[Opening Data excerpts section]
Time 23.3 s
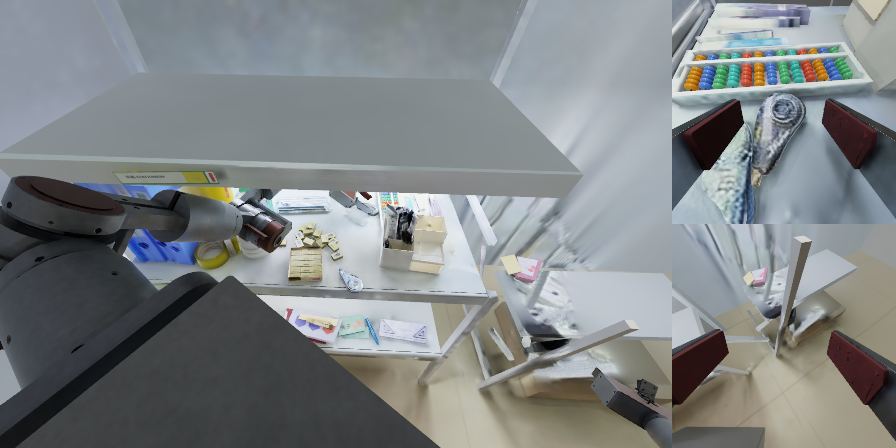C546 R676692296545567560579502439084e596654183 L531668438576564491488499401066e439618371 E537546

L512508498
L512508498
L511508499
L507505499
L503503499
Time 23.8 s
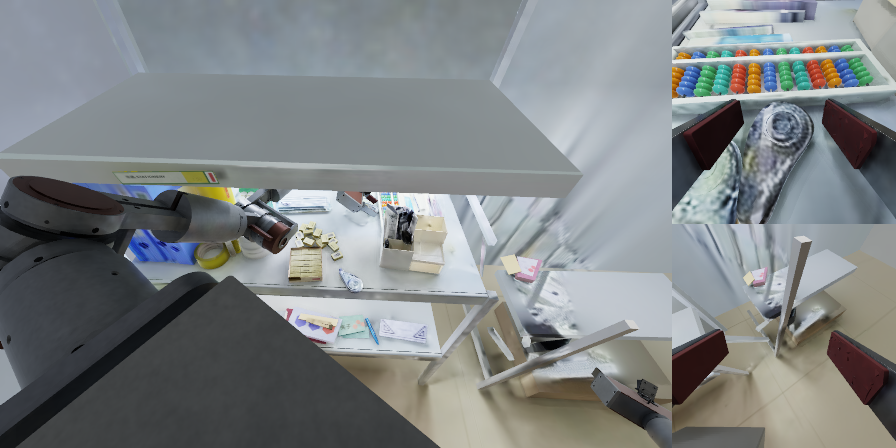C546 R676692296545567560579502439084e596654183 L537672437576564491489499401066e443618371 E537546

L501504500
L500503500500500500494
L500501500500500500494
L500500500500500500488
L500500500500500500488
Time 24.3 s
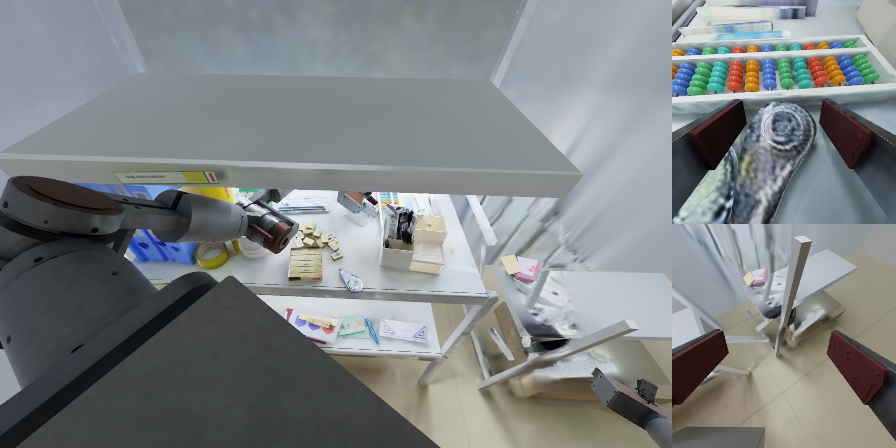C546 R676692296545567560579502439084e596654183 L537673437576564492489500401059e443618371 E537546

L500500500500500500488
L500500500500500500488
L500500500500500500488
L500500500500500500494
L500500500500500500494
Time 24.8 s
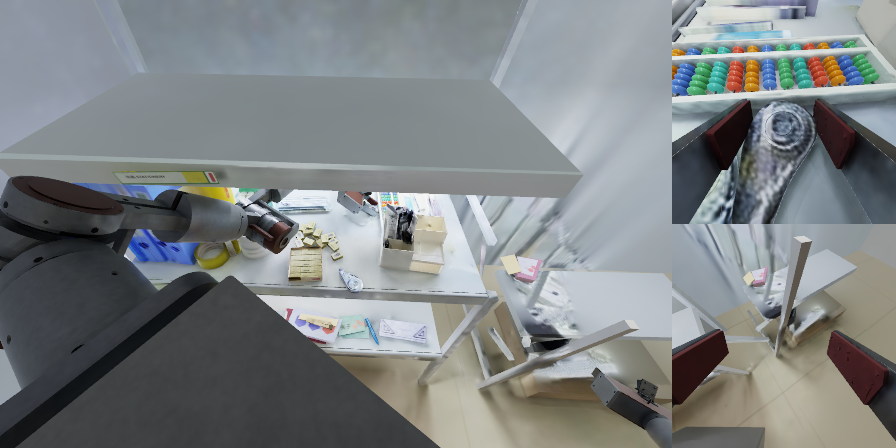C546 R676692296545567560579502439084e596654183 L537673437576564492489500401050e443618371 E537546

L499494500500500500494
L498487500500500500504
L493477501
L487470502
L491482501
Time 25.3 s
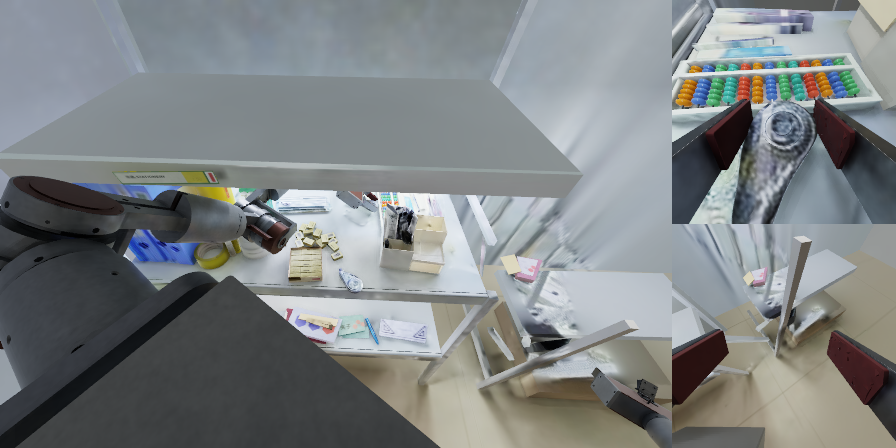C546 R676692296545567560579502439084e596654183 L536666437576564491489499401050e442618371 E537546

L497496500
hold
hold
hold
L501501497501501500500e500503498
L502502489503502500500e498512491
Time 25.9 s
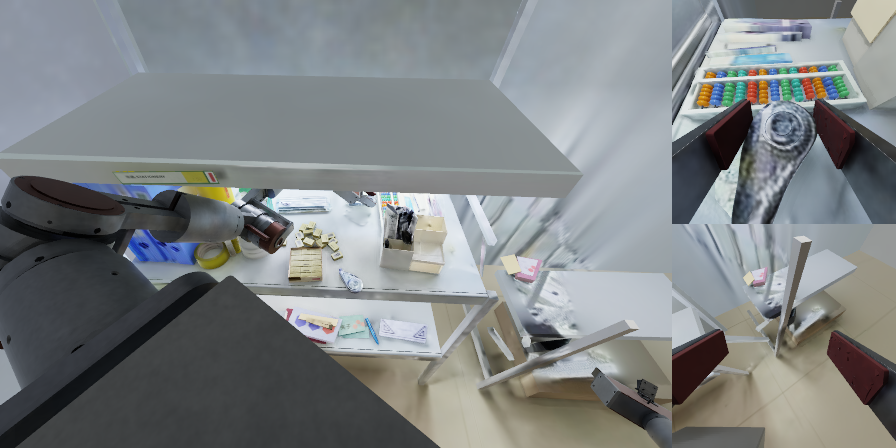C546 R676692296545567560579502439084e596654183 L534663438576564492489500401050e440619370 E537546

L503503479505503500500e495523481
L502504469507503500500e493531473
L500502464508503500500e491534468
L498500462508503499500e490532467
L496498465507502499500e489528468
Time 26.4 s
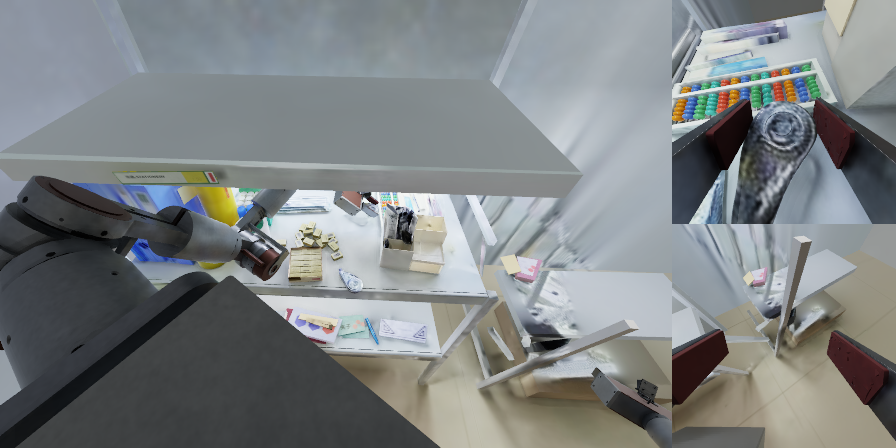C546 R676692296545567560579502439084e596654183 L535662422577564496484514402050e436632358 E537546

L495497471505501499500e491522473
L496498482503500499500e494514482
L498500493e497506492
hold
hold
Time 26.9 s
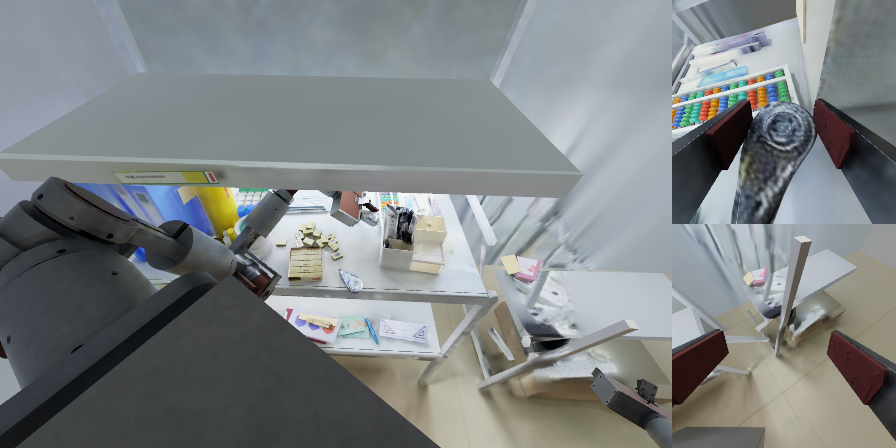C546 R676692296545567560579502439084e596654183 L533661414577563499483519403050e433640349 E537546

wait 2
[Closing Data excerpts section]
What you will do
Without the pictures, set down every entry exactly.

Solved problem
Time 23.3 s
C546 R676692296545567560579502439084e596654183 L531668438576564491488499401066e439618371 E537546

L512508498
L512508498
L511508499
L507505499
L503503499
Time 23.8 s
C546 R676692296545567560579502439084e596654183 L537672437576564491489499401066e443618371 E537546

L501504500
L500503500500500500494
L500501500500500500494
L500500500500500500488
L500500500500500500488
Time 24.3 s
C546 R676692296545567560579502439084e596654183 L537673437576564492489500401059e443618371 E537546

L500500500500500500488
L500500500500500500488
L500500500500500500488
L500500500500500500494
L500500500500500500494
Time 24.8 s
C546 R676692296545567560579502439084e596654183 L537673437576564492489500401050e443618371 E537546

L499494500500500500494
L498487500500500500504
L493477501
L487470502
L491482501
Time 25.3 s
C546 R676692296545567560579502439084e596654183 L536666437576564491489499401050e442618371 E537546

L497496500
hold
hold
hold
L501501497501501500500e500503498
L502502489503502500500e498512491
Time 25.9 s
C546 R676692296545567560579502439084e596654183 L534663438576564492489500401050e440619370 E537546

L503503479505503500500e495523481
L502504469507503500500e493531473
L500502464508503500500e491534468
L498500462508503499500e490532467
L496498465507502499500e489528468
Time 26.4 s
C546 R676692296545567560579502439084e596654183 L535662422577564496484514402050e436632358 E537546

L495497471505501499500e491522473
L496498482503500499500e494514482
L498500493e497506492
hold
hold
Time 26.9 s
C546 R676692296545567560579502439084e596654183 L533661414577563499483519403050e433640349 E537546

wait 2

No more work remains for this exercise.